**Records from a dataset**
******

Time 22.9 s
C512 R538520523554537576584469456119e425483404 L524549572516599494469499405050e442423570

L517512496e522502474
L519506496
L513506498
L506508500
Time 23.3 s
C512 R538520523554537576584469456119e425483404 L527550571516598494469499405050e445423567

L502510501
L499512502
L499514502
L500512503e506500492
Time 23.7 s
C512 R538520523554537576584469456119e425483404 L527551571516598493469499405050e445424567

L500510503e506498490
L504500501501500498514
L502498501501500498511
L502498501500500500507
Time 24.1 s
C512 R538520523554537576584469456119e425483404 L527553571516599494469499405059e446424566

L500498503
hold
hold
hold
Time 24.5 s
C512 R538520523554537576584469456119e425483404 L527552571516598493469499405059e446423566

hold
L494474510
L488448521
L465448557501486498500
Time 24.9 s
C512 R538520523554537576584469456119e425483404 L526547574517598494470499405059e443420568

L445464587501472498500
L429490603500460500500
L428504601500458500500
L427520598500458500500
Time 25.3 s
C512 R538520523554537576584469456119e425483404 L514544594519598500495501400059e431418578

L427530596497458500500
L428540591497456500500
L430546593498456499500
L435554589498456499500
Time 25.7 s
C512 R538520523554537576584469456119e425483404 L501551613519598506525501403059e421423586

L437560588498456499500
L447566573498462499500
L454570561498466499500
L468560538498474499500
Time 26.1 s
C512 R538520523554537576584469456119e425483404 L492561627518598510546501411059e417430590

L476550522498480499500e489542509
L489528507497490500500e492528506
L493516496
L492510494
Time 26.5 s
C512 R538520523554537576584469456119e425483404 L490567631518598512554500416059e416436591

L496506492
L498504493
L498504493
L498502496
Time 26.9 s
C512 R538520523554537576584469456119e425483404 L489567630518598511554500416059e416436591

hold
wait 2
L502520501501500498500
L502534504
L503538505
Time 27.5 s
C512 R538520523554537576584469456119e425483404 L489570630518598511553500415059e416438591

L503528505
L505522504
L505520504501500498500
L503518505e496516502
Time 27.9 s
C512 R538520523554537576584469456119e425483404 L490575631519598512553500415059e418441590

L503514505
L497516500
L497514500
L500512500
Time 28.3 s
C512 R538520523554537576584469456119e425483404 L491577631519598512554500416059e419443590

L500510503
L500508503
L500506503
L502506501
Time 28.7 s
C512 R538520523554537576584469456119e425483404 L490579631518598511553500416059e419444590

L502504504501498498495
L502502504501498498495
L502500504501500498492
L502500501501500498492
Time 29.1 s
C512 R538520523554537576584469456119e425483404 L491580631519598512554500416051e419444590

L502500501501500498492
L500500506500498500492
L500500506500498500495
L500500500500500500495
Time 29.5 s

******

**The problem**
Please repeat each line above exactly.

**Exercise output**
Time 22.9 s
C512 R538520523554537576584469456119e425483404 L524549572516599494469499405050e442423570

L517512496e522502474
L519506496
L513506498
L506508500
Time 23.3 s
C512 R538520523554537576584469456119e425483404 L527550571516598494469499405050e445423567

L502510501
L499512502
L499514502
L500512503e506500492
Time 23.7 s
C512 R538520523554537576584469456119e425483404 L527551571516598493469499405050e445424567

L500510503e506498490
L504500501501500498514
L502498501501500498511
L502498501500500500507
Time 24.1 s
C512 R538520523554537576584469456119e425483404 L527553571516599494469499405059e446424566

L500498503
hold
hold
hold
Time 24.5 s
C512 R538520523554537576584469456119e425483404 L527552571516598493469499405059e446423566

hold
L494474510
L488448521
L465448557501486498500
Time 24.9 s
C512 R538520523554537576584469456119e425483404 L526547574517598494470499405059e443420568

L445464587501472498500
L429490603500460500500
L428504601500458500500
L427520598500458500500
Time 25.3 s
C512 R538520523554537576584469456119e425483404 L514544594519598500495501400059e431418578

L427530596497458500500
L428540591497456500500
L430546593498456499500
L435554589498456499500
Time 25.7 s
C512 R538520523554537576584469456119e425483404 L501551613519598506525501403059e421423586

L437560588498456499500
L447566573498462499500
L454570561498466499500
L468560538498474499500
Time 26.1 s
C512 R538520523554537576584469456119e425483404 L492561627518598510546501411059e417430590

L476550522498480499500e489542509
L489528507497490500500e492528506
L493516496
L492510494
Time 26.5 s
C512 R538520523554537576584469456119e425483404 L490567631518598512554500416059e416436591

L496506492
L498504493
L498504493
L498502496
Time 26.9 s
C512 R538520523554537576584469456119e425483404 L489567630518598511554500416059e416436591

hold
wait 2
L502520501501500498500
L502534504
L503538505
Time 27.5 s
C512 R538520523554537576584469456119e425483404 L489570630518598511553500415059e416438591

L503528505
L505522504
L505520504501500498500
L503518505e496516502
Time 27.9 s
C512 R538520523554537576584469456119e425483404 L490575631519598512553500415059e418441590

L503514505
L497516500
L497514500
L500512500
Time 28.3 s
C512 R538520523554537576584469456119e425483404 L491577631519598512554500416059e419443590

L500510503
L500508503
L500506503
L502506501
Time 28.7 s
C512 R538520523554537576584469456119e425483404 L490579631518598511553500416059e419444590

L502504504501498498495
L502502504501498498495
L502500504501500498492
L502500501501500498492
Time 29.1 s
C512 R538520523554537576584469456119e425483404 L491580631519598512554500416051e419444590

L502500501501500498492
L500500506500498500492
L500500506500498500495
L500500500500500500495
Time 29.5 s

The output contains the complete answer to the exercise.